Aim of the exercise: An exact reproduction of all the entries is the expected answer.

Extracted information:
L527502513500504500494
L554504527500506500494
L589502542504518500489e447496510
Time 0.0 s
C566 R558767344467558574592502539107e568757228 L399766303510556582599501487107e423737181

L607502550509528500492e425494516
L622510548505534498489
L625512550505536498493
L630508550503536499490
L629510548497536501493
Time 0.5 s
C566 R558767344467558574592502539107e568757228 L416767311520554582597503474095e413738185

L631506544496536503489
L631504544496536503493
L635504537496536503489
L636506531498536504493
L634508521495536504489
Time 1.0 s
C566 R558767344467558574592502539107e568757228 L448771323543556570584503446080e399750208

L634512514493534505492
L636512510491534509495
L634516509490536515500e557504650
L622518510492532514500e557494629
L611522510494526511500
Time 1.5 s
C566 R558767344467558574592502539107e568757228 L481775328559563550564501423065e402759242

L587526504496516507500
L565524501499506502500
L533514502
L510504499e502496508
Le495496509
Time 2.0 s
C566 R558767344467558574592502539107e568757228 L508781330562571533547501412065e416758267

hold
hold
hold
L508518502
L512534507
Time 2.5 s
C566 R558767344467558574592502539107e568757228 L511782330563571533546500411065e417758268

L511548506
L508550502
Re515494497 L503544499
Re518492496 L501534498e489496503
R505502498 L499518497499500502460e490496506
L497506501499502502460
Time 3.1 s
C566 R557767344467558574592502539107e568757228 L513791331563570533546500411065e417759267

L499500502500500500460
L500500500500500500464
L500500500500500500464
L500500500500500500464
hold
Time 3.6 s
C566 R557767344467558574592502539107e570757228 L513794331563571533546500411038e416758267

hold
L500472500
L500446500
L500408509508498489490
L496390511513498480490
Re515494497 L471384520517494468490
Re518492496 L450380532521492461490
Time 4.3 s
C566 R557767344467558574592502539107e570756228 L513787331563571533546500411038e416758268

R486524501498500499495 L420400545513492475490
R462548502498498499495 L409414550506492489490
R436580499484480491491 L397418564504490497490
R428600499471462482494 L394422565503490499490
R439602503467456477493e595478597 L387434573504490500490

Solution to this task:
L527502513500504500494
L554504527500506500494
L589502542504518500489e447496510
Time 0.0 s
C566 R558767344467558574592502539107e568757228 L399766303510556582599501487107e423737181

L607502550509528500492e425494516
L622510548505534498489
L625512550505536498493
L630508550503536499490
L629510548497536501493
Time 0.5 s
C566 R558767344467558574592502539107e568757228 L416767311520554582597503474095e413738185

L631506544496536503489
L631504544496536503493
L635504537496536503489
L636506531498536504493
L634508521495536504489
Time 1.0 s
C566 R558767344467558574592502539107e568757228 L448771323543556570584503446080e399750208

L634512514493534505492
L636512510491534509495
L634516509490536515500e557504650
L622518510492532514500e557494629
L611522510494526511500
Time 1.5 s
C566 R558767344467558574592502539107e568757228 L481775328559563550564501423065e402759242

L587526504496516507500
L565524501499506502500
L533514502
L510504499e502496508
Le495496509
Time 2.0 s
C566 R558767344467558574592502539107e568757228 L508781330562571533547501412065e416758267

hold
hold
hold
L508518502
L512534507
Time 2.5 s
C566 R558767344467558574592502539107e568757228 L511782330563571533546500411065e417758268

L511548506
L508550502
Re515494497 L503544499
Re518492496 L501534498e489496503
R505502498 L499518497499500502460e490496506
L497506501499502502460
Time 3.1 s
C566 R557767344467558574592502539107e568757228 L513791331563570533546500411065e417759267

L499500502500500500460
L500500500500500500464
L500500500500500500464
L500500500500500500464
hold
Time 3.6 s
C566 R557767344467558574592502539107e570757228 L513794331563571533546500411038e416758267

hold
L500472500
L500446500
L500408509508498489490
L496390511513498480490
Re515494497 L471384520517494468490
Re518492496 L450380532521492461490
Time 4.3 s
C566 R557767344467558574592502539107e570756228 L513787331563571533546500411038e416758268

R486524501498500499495 L420400545513492475490
R462548502498498499495 L409414550506492489490
R436580499484480491491 L397418564504490497490
R428600499471462482494 L394422565503490499490
R439602503467456477493e595478597 L387434573504490500490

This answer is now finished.